Rachel Reeves spoke about the supposed heyday of expansionary government borrowing under Gordon Brown and in particular the use of PFI (private finance initiative) ‘investments’ that still cost us billions to repay today. The total of PFI payments from 1996/97 to the last transaction due in 2052/53 is £278.3 billion, an astonishing 555% of the capital amount of £50.1 billion.

Of those 669 PFI contracts, 588 were under Labor governments. Even the left-wing Institute of Public Policy Research (IPPR) estimated that £13 billion of 1998 Labor PFI-funded capital investment had cost the NHS £80 billion, with £55 billion still to be paid in 2019. By 2030, PFI payments will cost the NHS £2.5 billion annually and some NHS trusts have ultimately managed to spend a fifth of their budgets on PFI repayments alone.

Reeves acknowledges that government borrowing has already reached its limits and is unrepentant about finding ways around prudence, transparency and accountability. In her Mais speech, she outlined how she will emulate the EU’s off-balance sheet PFI-style lending, known as InvestEU, so that debt lurks in the shadows rather than in plain sight. It is consistent with Labour’s ambition to rejoin the EU and will result in the same sub-optimal levels of economic growth.

Reeves went on to explain how net zero provides all the justification needed for higher spending, which she and Labor are committed to. Pension funds will be ordered to deploy their investments to back the net-zero infrastructure that will further expand state control over our economy – regardless of the damage to pension returns in the future.
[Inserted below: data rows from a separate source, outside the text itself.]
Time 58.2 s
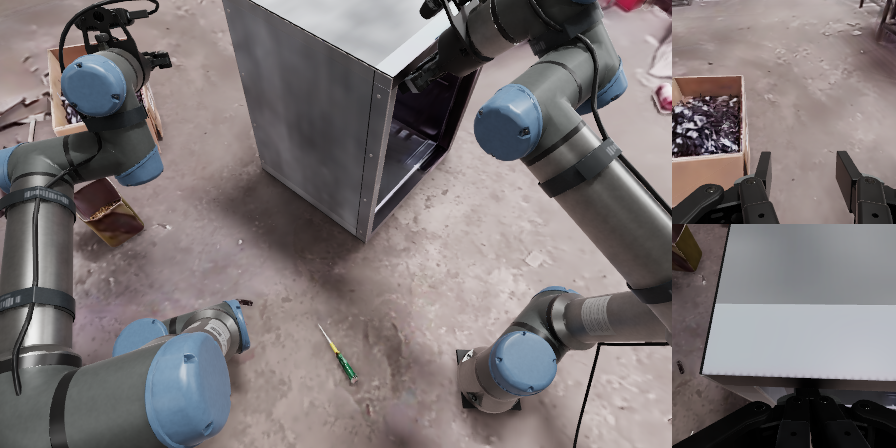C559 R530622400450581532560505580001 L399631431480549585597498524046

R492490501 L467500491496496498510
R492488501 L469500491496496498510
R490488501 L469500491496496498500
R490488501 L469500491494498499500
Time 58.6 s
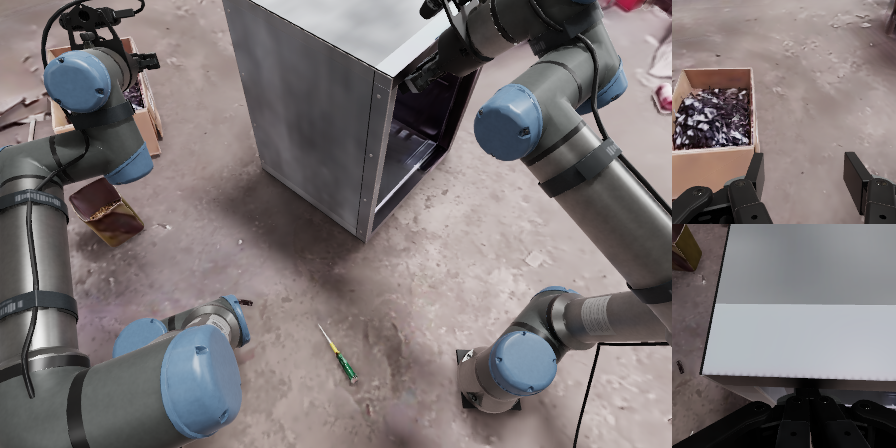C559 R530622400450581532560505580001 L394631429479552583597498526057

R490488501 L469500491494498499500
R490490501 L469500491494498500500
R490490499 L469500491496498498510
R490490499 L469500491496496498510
To achieve this cocktail of excessive state spending and centralized regulation, Reeves also promises to create new unaccountable institutions – yet more quangos and agencies for Labor’s nomenklatura, whose loyalty and secrecy are bought with eye-watering, taxpayer-funded salaries and pensions.

Although taxes will have to go up – but no new details have been given that could be decoded – a large part of the bill will be presented not to us, but to the generations of the future, and especially to our grandchildren, to whom can be asked whether they accept the law. burden. It’s packaged and presented as ‘securenomics’, but that’s the economic devastation it risks, there’s nothing certain about it, and where it is economic it’s just about avoiding telling the truth.
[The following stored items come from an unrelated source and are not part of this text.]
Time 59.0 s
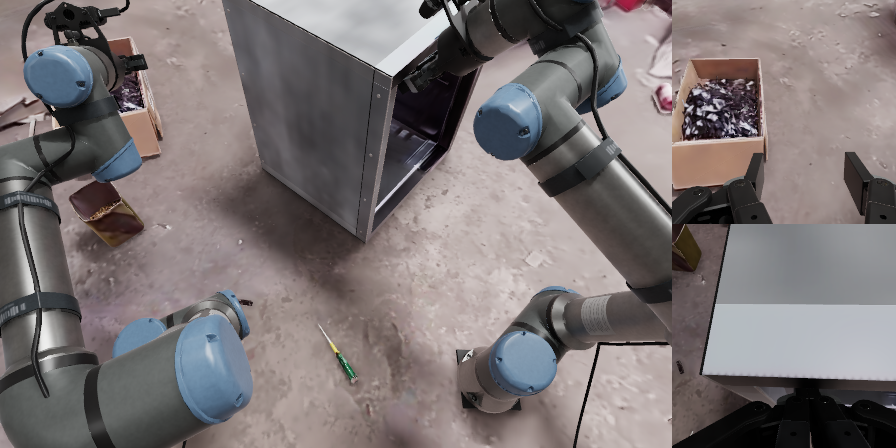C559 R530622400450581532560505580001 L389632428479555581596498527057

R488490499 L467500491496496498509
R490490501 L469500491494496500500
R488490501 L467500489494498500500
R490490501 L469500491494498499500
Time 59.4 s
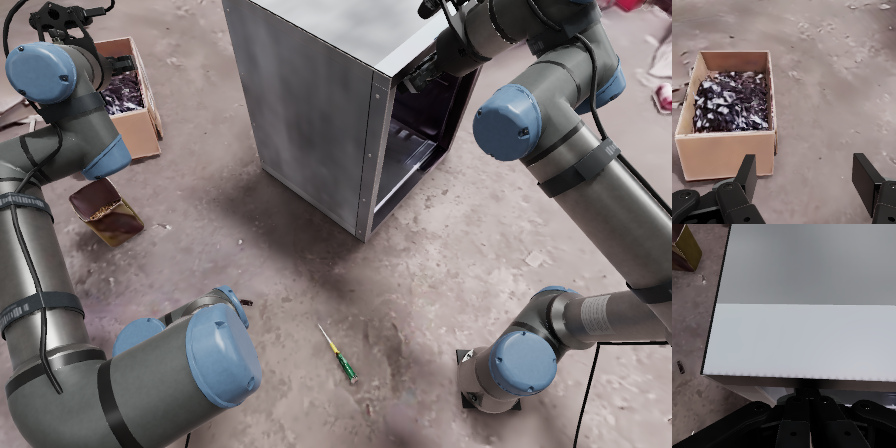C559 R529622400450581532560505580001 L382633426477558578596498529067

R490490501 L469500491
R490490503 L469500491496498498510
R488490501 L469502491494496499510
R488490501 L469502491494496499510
So there we have it. While Labor will continue to avoid admitting its real intentions, the direction it wants to take is clear and the means to achieve it are already known. Clear journalists have less than six weeks to ask the right questions and then, no doubt, further question the ambiguous answers until we get to the truth.

Labor speaks, deliberates and issues orders through political figures. Fortunately, Bob Lyddon has cracked Labour’s riddle code.